In this case Mrs Gilderdale had discussed what to do with her daughter before acting. Her daughter had suffered from ME for 17 years. She was paralysed from the waist down, unable to speak, eat or drink and was fed through a tube.

She communicated with her parents through a form of sign language they devised themselves. She had also developed suicidal thoughts, which she published on an online forum.

And she had left a living will as well as a ‘do not resuscitate’ note on her medical records and considered ending her life at Dignitas, the Swiss-based assisted suicide clinic.

These two cases are fundamentally different and in both the juries should and can be rightly pleased that justice was done. There is no postcode lottery of justice, as some in the media tried to suggest at the time. The cases were utterly different and that’s why the laws we have in this area work so well. The only change now is that under this new guidance Mrs Gilderdale may have been spared the additional pain of being tried for murder.

On a slightly more grotesque level, policymakers have to consider that the relatives of a rich aunt might decide to hasten her exit from this life in order to collect their inheritance.

While this might be an unsavoury thought it is one of the fundamental reasons why changing the law on assisted suicide is impractical. Murder could effectively be hidden as assisted suicide.

And which is the more morally repugnant? That people suffer degenerative diseases and die with less dignity than they might have wanted, or that murderers are able to get away with it because they manipulate the law created to allow people to die with that level of dignity that we’d all like?

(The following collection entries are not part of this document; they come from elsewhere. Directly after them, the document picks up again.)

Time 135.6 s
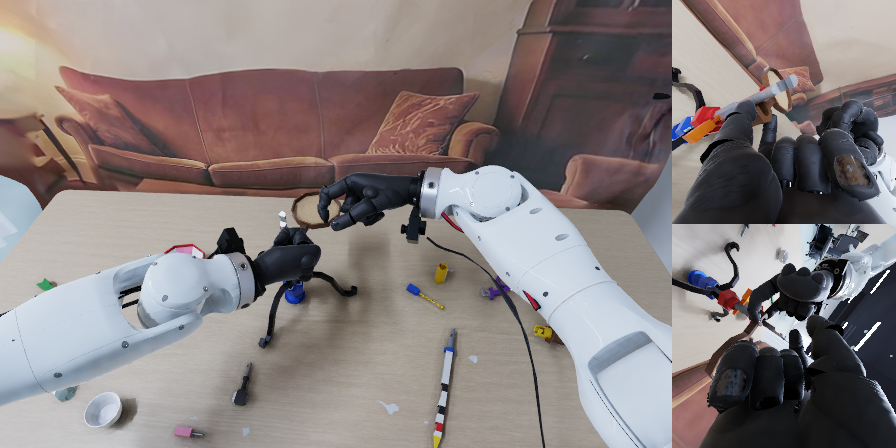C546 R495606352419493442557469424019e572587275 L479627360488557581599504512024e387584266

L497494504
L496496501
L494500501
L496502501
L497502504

Of course, what the case of Debbie Purdy and the subsequent guidance from the DPP has provided us with is a third way. Essentially it creates circumstances in which the Crown Prosecution Service can state that prosecution of a certain individual for assisting the suicide of another “is not in the public interest”. That doesn’t make it legal but it does mean accompanying loved ones to Switzerland in order to be with them when they commit suicide is less likely to end in a prison sentence for those left behind.

As always with this subject emotions will run high and I’m entirely sympathetic to the arguments put forward by those who say that they want the right to die with dignity. I watched my mother die from cancer three years ago and had often had philosophical discussions with her prior to her becoming ill about how she would rather die than become so ill that her family had to care for her.

In some ways my family was fortunate that my mother’s illness did not drag on. This might sound heartless but it’s not meant to be. I’m simply grateful she didn’t suffer. If I’m totally honest I’m also grateful I didn’t have to watch her suffer for too long before she died because, as much as I tried to stay positive and lighthearted, every weekend that I spent with her in her final six months broke my heart. Watching my father suffering in his own quiet, dignified way will remain with me for the rest of my life.

And if she had asked me to help her end her life I would like to think I wouldn’t have hesitated to help her. The problem is I simply do not know if I would have been brave enough to.

I’d like to think I would. And I think anyone that does is committing a very courageous final act of love.

But doing any more than has been done today by the DPP, creating a law that makes assisted suicide legal, is utterly impossible.